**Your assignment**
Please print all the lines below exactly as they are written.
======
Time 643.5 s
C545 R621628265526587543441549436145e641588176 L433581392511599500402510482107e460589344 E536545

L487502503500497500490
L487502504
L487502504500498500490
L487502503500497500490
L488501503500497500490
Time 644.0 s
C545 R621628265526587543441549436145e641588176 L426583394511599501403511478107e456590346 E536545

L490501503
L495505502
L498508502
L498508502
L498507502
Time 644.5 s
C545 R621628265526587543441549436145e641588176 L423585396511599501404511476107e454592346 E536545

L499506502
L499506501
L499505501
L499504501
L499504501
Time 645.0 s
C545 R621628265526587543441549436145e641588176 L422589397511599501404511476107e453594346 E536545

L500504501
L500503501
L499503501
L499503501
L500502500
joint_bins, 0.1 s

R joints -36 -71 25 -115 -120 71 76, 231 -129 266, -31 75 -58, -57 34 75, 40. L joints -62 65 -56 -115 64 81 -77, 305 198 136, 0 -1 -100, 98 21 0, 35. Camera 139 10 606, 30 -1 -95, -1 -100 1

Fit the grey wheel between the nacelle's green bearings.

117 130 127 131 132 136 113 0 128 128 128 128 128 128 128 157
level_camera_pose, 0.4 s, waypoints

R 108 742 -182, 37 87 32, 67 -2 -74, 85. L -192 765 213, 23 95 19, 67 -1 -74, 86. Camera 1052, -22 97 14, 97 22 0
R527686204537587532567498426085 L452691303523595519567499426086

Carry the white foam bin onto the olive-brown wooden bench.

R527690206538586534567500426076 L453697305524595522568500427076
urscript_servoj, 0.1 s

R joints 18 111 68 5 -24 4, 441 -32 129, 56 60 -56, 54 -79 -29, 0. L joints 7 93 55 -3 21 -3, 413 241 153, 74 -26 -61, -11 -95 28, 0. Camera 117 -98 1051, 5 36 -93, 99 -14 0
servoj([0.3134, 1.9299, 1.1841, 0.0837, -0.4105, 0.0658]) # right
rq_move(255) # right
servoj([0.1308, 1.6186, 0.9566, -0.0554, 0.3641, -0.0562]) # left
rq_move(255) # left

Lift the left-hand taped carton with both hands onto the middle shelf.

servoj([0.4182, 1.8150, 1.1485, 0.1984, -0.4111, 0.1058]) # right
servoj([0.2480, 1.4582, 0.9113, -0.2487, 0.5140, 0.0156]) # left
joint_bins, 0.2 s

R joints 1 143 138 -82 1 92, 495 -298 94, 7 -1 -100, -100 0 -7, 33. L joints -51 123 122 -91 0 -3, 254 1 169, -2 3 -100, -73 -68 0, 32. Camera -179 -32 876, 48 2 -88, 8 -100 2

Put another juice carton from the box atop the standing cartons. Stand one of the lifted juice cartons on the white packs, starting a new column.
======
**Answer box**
Time 643.5 s
C545 R621628265526587543441549436145e641588176 L433581392511599500402510482107e460589344 E536545

L487502503500497500490
L487502504
L487502504500498500490
L487502503500497500490
L488501503500497500490
Time 644.0 s
C545 R621628265526587543441549436145e641588176 L426583394511599501403511478107e456590346 E536545

L490501503
L495505502
L498508502
L498508502
L498507502
Time 644.5 s
C545 R621628265526587543441549436145e641588176 L423585396511599501404511476107e454592346 E536545

L499506502
L499506501
L499505501
L499504501
L499504501
Time 645.0 s
C545 R621628265526587543441549436145e641588176 L422589397511599501404511476107e453594346 E536545

L500504501
L500503501
L499503501
L499503501
L500502500
joint_bins, 0.1 s

R joints -36 -71 25 -115 -120 71 76, 231 -129 266, -31 75 -58, -57 34 75, 40. L joints -62 65 -56 -115 64 81 -77, 305 198 136, 0 -1 -100, 98 21 0, 35. Camera 139 10 606, 30 -1 -95, -1 -100 1

Fit the grey wheel between the nacelle's green bearings.

117 130 127 131 132 136 113 0 128 128 128 128 128 128 128 157
level_camera_pose, 0.4 s, waypoints

R 108 742 -182, 37 87 32, 67 -2 -74, 85. L -192 765 213, 23 95 19, 67 -1 -74, 86. Camera 1052, -22 97 14, 97 22 0
R527686204537587532567498426085 L452691303523595519567499426086

Carry the white foam bin onto the olive-brown wooden bench.

R527690206538586534567500426076 L453697305524595522568500427076
urscript_servoj, 0.1 s

R joints 18 111 68 5 -24 4, 441 -32 129, 56 60 -56, 54 -79 -29, 0. L joints 7 93 55 -3 21 -3, 413 241 153, 74 -26 -61, -11 -95 28, 0. Camera 117 -98 1051, 5 36 -93, 99 -14 0
servoj([0.3134, 1.9299, 1.1841, 0.0837, -0.4105, 0.0658]) # right
rq_move(255) # right
servoj([0.1308, 1.6186, 0.9566, -0.0554, 0.3641, -0.0562]) # left
rq_move(255) # left

Lift the left-hand taped carton with both hands onto the middle shelf.

servoj([0.4182, 1.8150, 1.1485, 0.1984, -0.4111, 0.1058]) # right
servoj([0.2480, 1.4582, 0.9113, -0.2487, 0.5140, 0.0156]) # left
joint_bins, 0.2 s

R joints 1 143 138 -82 1 92, 495 -298 94, 7 -1 -100, -100 0 -7, 33. L joints -51 123 122 -91 0 -3, 254 1 169, -2 3 -100, -73 -68 0, 32. Camera -179 -32 876, 48 2 -88, 8 -100 2

Put another juice carton from the box atop the standing cartons. Stand one of the lifted juice cartons on the white packs, starting a new column.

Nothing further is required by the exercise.